Mercer’s Pensions Risk Survey data shows that the accounting deficit of defined benefit (DB) pension schemes for the UK’s 350 largest listed companies increased from GBP81 billion at the end of June to GBP95 billion on 31 July 2015.
This was driven by a fall in corporate bond yields, offset by a fall in market implied inflation and a positive asset return.
At 31 July 2015, asset values were GBP633 billion (representing an increase of GBP9 billion compared to the corresponding figure of GBP624 billion as at 30 June 2015), and liability values were GBP728 billion, the highest point in July, representing an increase of GBP23 billion compared to the corresponding figure of GBP705 billion at 30 June 2015.
“The FTSE100 returned around 2.5 per cent over July, recovering a lot of the ground lost in the last week of June. This might have given hope for a continued improvement in the funding position over the month of July, says Ali Tayyebi, Senior Partner in Mercer’s Retirement business. “ However a relatively small reduction in yields available on long dated corporate bonds has meant that the deficit has in fact increased quite substantially over the month. It is particularly concerning that deficits have now edged very close to the last monthly high, as seen at the end of January 2015, despite corporate bond yields being nearly 65 bps higher than they were at that time.”
Le Roy van Zyl (pictured), Principal in Mercer’s Financial Strategy Group, says: “It appears the end-June improved deficit position was a short-lived bounce, with volatility continuing in July and pension scheme deficits increasing significantly over the month. Despite the threat of a potential Grexit, the ongoing market issues really relate to the unfolding economic situation in China, and the timing of the US monetary tightening.
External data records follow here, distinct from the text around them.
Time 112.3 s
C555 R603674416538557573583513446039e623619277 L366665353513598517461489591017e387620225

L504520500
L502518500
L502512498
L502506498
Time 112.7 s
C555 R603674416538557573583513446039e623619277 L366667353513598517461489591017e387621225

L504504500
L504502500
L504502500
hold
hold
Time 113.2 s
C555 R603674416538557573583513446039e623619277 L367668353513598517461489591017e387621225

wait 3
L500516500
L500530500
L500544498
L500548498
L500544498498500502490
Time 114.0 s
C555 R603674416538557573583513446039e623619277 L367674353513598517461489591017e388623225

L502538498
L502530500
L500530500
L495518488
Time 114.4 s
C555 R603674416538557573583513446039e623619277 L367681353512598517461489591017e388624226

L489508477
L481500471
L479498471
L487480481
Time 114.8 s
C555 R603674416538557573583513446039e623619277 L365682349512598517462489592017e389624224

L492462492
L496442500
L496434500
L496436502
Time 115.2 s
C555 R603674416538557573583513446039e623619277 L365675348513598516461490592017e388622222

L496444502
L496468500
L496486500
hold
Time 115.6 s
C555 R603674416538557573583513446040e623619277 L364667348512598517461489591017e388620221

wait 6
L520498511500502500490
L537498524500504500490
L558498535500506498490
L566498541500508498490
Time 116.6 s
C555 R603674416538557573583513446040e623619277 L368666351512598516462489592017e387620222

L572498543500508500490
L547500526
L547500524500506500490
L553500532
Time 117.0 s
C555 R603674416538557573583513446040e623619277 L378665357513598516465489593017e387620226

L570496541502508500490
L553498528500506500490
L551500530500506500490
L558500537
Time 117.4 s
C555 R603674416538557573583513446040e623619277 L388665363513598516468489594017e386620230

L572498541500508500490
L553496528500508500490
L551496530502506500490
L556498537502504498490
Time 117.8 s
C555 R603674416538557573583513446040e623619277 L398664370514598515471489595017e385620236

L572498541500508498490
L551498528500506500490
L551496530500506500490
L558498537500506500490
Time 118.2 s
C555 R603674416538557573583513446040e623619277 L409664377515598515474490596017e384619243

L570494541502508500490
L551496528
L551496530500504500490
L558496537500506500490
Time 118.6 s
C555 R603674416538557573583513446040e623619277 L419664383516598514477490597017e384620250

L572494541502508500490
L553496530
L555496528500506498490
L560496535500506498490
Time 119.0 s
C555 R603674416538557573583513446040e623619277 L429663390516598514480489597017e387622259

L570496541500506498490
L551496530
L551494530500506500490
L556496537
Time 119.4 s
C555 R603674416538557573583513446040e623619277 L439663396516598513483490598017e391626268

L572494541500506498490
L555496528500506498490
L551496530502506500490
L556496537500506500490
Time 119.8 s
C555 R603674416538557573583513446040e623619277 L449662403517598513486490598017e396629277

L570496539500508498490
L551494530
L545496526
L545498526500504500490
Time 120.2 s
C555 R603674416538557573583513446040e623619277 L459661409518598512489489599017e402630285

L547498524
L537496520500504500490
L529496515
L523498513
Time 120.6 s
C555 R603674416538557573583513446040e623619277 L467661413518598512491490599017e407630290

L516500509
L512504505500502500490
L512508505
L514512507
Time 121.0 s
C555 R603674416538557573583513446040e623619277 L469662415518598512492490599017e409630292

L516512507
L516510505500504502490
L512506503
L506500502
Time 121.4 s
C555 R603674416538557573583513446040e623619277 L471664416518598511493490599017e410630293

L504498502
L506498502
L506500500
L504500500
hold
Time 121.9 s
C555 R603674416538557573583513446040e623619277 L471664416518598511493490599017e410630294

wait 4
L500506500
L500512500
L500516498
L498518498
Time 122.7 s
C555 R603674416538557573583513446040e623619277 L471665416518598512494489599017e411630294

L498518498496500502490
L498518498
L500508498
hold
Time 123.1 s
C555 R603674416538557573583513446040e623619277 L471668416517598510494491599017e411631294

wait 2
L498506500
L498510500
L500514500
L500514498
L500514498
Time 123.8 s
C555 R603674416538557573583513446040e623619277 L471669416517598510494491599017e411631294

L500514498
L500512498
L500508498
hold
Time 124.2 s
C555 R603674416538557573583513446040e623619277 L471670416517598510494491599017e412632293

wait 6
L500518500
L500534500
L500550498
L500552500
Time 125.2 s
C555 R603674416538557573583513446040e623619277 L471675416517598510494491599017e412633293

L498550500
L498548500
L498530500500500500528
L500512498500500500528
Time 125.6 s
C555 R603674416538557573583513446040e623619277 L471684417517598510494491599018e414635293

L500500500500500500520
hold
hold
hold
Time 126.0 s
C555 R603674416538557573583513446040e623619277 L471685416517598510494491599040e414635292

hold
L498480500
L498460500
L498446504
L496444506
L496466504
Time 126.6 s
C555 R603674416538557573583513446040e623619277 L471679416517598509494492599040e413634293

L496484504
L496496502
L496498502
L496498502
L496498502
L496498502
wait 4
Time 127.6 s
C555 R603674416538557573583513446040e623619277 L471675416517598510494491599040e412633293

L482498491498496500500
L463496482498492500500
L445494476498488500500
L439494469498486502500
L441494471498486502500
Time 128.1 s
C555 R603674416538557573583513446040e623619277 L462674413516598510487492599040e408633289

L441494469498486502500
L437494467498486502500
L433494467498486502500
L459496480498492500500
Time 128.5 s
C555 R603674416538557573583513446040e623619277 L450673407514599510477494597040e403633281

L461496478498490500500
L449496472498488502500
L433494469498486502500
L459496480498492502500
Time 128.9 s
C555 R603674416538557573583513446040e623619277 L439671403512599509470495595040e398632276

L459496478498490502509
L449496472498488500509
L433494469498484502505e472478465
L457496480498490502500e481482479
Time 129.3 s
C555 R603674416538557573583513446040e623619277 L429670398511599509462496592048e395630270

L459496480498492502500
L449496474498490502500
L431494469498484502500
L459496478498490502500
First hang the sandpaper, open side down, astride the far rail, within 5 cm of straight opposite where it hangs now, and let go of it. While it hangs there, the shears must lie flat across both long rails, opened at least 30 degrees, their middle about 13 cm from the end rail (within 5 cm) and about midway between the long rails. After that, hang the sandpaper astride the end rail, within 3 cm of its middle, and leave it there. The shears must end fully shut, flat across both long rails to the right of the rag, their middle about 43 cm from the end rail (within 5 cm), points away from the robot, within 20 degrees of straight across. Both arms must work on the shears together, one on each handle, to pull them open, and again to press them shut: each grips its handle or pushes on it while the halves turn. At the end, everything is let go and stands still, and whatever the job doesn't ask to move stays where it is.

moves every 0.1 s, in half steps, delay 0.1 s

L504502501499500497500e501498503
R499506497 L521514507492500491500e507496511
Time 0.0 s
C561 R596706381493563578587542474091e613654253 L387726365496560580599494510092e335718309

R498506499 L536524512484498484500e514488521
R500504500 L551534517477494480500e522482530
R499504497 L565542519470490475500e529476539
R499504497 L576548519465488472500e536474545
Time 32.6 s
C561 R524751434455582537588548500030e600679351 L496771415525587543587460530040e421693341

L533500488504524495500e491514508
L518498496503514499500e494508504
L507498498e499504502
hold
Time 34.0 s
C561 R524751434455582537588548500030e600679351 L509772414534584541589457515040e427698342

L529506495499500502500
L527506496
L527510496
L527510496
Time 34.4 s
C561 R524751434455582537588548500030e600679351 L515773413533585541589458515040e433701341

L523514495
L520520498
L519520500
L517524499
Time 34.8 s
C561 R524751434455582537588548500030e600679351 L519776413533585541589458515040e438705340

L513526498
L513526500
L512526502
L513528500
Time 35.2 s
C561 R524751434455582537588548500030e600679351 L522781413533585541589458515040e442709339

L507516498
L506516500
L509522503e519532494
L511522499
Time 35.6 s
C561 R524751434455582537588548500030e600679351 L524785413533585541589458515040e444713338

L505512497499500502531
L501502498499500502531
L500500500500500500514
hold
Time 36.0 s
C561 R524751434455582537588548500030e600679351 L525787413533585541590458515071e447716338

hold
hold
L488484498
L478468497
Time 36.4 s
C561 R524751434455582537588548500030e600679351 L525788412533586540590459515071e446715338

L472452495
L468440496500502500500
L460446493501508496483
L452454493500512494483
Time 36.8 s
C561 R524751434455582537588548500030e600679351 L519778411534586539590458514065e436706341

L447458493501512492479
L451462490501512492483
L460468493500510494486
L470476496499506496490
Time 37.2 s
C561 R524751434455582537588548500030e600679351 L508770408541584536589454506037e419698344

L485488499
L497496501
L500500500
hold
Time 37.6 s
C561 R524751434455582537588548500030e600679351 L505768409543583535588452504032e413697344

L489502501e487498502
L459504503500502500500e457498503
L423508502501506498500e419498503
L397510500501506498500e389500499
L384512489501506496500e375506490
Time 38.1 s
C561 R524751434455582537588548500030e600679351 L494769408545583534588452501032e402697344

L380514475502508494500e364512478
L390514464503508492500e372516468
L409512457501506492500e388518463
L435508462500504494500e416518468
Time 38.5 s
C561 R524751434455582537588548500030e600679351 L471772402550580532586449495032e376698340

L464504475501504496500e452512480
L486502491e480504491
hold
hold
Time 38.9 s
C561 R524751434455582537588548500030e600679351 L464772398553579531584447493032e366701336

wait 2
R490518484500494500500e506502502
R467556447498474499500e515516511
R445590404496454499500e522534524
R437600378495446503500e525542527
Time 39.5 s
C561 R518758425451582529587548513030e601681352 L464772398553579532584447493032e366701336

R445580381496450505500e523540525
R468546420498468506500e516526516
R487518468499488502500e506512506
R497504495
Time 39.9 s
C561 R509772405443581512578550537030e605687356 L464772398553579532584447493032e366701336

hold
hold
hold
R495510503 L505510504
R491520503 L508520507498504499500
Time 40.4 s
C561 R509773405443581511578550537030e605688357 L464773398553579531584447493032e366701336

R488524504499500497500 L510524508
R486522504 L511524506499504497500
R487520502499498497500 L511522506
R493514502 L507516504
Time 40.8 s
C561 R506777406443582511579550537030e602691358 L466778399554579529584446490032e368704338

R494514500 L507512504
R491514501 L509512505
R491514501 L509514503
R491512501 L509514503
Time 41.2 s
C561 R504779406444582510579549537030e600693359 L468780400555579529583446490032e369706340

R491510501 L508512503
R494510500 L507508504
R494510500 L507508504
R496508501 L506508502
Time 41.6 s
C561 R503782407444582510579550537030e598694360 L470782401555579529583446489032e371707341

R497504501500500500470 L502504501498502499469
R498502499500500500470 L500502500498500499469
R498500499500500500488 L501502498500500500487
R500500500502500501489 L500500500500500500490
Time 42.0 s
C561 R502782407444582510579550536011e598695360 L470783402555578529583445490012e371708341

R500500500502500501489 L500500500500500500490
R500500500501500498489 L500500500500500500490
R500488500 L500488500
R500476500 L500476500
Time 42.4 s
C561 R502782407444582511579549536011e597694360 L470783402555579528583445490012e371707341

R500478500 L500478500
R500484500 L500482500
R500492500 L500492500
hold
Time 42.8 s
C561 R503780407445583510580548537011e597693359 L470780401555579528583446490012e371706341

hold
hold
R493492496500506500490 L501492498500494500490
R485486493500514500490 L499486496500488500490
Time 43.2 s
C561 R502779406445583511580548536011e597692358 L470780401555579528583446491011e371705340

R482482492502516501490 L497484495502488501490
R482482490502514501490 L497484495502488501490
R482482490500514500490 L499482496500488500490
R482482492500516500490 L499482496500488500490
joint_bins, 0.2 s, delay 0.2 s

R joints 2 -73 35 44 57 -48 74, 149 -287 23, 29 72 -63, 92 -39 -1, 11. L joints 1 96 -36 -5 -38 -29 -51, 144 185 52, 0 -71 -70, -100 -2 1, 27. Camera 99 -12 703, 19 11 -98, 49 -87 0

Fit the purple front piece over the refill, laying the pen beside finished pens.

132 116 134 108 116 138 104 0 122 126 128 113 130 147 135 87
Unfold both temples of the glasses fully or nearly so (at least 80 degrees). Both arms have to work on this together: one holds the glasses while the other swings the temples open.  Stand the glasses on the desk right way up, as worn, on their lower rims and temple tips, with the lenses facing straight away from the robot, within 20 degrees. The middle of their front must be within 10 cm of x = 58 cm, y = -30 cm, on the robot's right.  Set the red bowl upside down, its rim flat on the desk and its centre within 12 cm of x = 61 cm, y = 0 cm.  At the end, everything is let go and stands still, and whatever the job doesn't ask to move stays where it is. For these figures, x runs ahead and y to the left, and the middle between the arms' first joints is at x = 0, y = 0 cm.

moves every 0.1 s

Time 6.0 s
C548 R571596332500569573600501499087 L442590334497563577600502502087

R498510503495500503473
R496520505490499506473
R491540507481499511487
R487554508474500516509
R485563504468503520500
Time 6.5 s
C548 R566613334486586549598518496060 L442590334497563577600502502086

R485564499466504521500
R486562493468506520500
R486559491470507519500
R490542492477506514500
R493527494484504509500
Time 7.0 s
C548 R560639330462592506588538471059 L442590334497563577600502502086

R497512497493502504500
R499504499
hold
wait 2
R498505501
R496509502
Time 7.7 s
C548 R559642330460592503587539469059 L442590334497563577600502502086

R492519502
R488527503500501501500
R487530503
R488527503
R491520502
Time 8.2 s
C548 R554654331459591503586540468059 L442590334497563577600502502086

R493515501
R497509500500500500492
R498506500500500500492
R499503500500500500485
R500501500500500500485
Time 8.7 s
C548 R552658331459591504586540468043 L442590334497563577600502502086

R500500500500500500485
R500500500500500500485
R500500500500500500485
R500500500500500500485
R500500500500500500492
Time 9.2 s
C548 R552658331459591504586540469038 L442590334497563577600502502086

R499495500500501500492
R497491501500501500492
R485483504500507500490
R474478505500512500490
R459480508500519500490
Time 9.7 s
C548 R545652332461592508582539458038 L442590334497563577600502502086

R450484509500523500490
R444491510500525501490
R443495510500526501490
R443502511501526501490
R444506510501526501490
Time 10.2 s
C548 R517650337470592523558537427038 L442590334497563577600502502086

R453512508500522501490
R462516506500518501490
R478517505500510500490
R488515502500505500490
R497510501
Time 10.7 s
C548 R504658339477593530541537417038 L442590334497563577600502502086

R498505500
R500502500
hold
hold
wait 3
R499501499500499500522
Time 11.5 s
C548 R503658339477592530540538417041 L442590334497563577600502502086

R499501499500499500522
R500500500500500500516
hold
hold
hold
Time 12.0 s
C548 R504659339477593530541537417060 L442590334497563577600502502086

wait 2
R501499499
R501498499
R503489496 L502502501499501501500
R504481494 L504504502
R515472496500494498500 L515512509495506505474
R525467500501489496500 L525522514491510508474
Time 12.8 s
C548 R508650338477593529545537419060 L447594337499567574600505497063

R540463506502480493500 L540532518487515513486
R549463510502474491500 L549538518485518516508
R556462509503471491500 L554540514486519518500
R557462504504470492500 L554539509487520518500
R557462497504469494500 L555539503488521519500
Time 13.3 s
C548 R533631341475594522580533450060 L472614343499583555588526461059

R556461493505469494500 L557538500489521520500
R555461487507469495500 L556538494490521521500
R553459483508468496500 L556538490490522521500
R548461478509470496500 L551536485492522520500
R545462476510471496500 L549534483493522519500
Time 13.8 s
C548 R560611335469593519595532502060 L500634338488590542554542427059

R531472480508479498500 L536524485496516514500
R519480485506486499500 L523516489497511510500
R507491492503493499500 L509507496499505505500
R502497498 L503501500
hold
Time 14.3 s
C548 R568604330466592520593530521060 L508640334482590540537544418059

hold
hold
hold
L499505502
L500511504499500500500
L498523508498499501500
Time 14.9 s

For pension schemes, being prepared for both optimistic and pessimistic market scenarios remains key.”
Mercer’s data relates to about 50 per cent of all UK pension scheme liabilities and analyses pension deficits calculated using the approach companies have to adopt for their corporate accounts. The data underlying the survey is refreshed as companies report their year-end accounts. Other measures are also relevant for trustees and employers considering their risk exposure. But data published by the Pensions Regulator and elsewhere tells a similar story.